Today, the popularity of electric cars has resurfaced.
“There is a great deal of interest,” confirms Art Wheaton, Auto Industry Expert, Industrial and Labor Relations School, Cornell University, Buffalo, N.Y. “They have been around for more than 115 years. Now they are the hot topic for auto makers to boost their green credentials.”
But despite this new-found popularity, Wheaton is quick to add that the infrastructure to support electric cars will need massive investment to make electric cars practical.
Wheaton says electric cars weren’t able to gain ground over the years because there is little infrastructure for recharging, something he says can take up to 16 hours with standard household outlets.
“To reduce charge times requires an electrician to rewire the electric service in the garage for up to 240 volts,” Wheaton notes. “Recharging at a gas station would require regulatory changes. Only electric companies are legally allowed to charge for electricity. Just figuring out how to pay for the charging is a major hurdle.”
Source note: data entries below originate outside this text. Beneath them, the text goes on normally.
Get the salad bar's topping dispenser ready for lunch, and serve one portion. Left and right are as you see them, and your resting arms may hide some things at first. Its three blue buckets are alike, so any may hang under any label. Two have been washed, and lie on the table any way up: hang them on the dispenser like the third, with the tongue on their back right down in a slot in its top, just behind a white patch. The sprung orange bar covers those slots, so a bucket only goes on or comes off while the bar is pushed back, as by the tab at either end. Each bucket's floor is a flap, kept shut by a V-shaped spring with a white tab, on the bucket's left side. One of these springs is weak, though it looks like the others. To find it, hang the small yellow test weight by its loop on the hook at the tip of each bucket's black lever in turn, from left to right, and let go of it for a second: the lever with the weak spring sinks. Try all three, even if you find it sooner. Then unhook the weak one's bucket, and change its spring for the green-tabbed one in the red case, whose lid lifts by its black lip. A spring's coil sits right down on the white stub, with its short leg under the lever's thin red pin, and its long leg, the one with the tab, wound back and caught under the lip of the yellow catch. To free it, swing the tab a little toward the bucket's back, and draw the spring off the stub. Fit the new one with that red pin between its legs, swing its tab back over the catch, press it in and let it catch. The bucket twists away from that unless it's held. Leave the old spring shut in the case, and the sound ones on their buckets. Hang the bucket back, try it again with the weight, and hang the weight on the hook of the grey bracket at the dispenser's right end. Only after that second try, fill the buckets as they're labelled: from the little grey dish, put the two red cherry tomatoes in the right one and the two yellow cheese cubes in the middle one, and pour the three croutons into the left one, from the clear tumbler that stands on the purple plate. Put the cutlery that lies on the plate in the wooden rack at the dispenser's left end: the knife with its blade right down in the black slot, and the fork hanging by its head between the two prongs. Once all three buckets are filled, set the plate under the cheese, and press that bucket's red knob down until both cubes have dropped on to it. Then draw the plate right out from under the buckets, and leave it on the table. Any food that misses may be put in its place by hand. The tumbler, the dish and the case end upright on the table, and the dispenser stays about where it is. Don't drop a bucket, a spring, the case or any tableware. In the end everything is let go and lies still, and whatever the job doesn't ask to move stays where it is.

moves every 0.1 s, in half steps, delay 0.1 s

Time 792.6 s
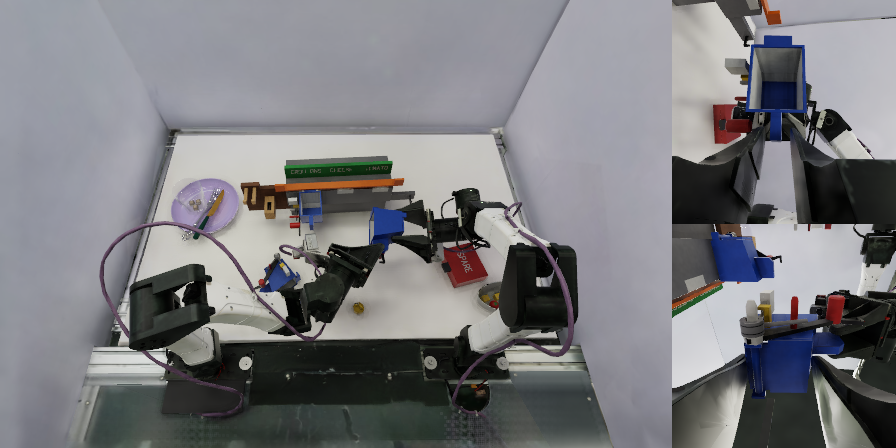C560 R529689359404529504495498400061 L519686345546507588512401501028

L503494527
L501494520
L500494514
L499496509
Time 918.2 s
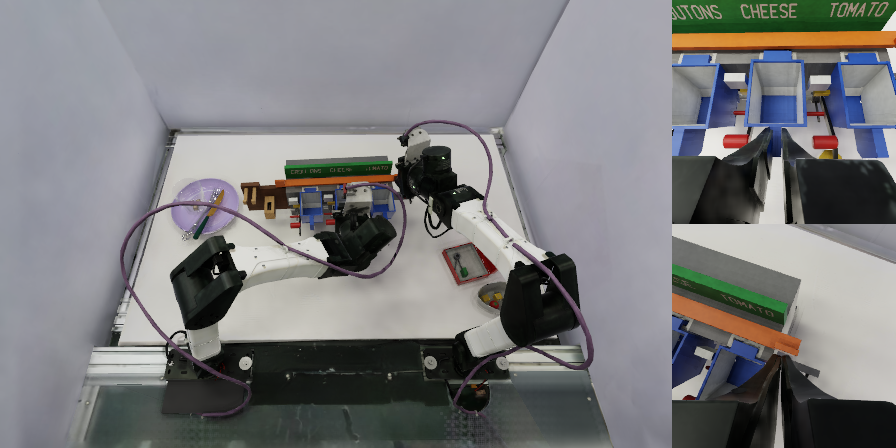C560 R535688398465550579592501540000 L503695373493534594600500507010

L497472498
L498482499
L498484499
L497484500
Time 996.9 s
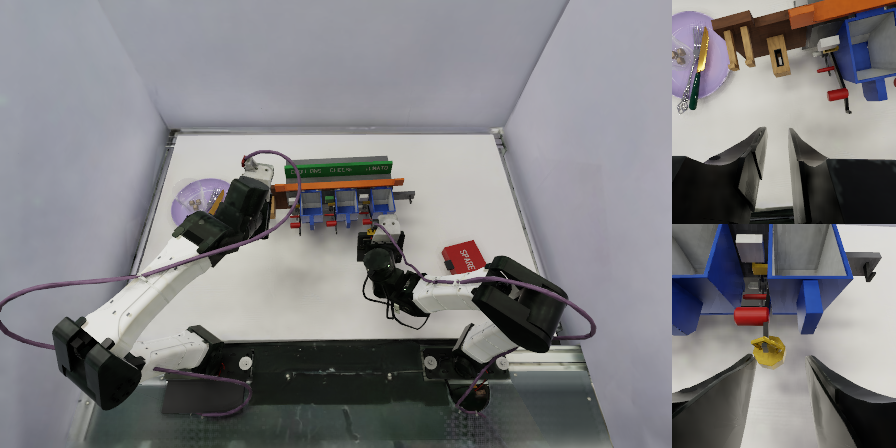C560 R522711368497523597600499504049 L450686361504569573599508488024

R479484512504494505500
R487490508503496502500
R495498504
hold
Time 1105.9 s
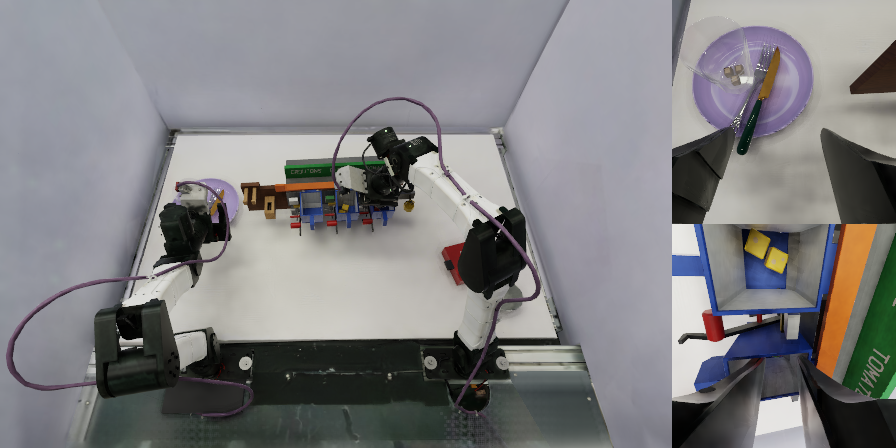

But despite these infrastructure roadblocks, consumer interest has grown. To understand the attraction of electric cars, it’s helpful to understand how they work. Glenn Bower, Automotive Faculty Advisor, University of Wisconsin, Madison, explains that every electric vehicle has three primary components: a traction battery (a high voltage battery with a significant amount of energy storage), a traction motor and a motor controller.
“The motor controller ‘chops’ the DC voltage from the traction battery and creates AC voltage with the assistance of a large capacitor bank. The AC voltage drives the electric motor,” explains Bower.
Electric cars also make use of regenerative braking, which means excess AC voltage created during braking is converted into DC voltage which charges the traction battery for reuse during acceleration.
Technological advances haven’t focused on the traction motor, however. Instead, the focus has been on battery chemistry and downsizing the semi-conductor devices used to switch electric power. These advances have allowed the motor controllers to operate at higher temperatures and take up less space.
But those advanced batteries contain lithium as one of their major components. The lithium is being coupled with several different types of compounds, most often cobalt and iron-phosphate. Bower says although these new battery types out-perform their predecessors, they also require highly sophisticated monitoring and active management circuitry.
Wheaton sees an additional issue with the new batteries, one that could tarnish a green image.
“Electric batteries also require rare and exotic materials, such as lithium, that are potentially as problematic as our dependence on oil,” he warns. Replacing a dependence for one foreign commodity with another.
One of the other criticisms of electric cars is range. With all-electric vehicles, walking to a nearby station for a gallon of gas is no longer a remedy for a car out of energy. Towing becomes the only alternative. Many auto manufacturers have answered this concern by developing hybrids, cars which use an electric motor side-by-side with a gas combustion engine.
On a hybrid, the electric motor produces fuel savings by kicking into use when the car is idling, backing up, maneuvering in slow traffic, and helping the gas engine maintain speed during acceleration. The hybrid doesn’t need to be plugged in because its battery is constantly charged by the car’s actions, although it typically has a shorter all-electric range than an all-electric car. A hybrid has the ability to switch to a gas combustion engine to go longer distances.
So-called “plug-in” hybrids add the ability to recharge at home, typically overnight. These cars let the electric motor do most of the work, with the gas engine taking a back-up role.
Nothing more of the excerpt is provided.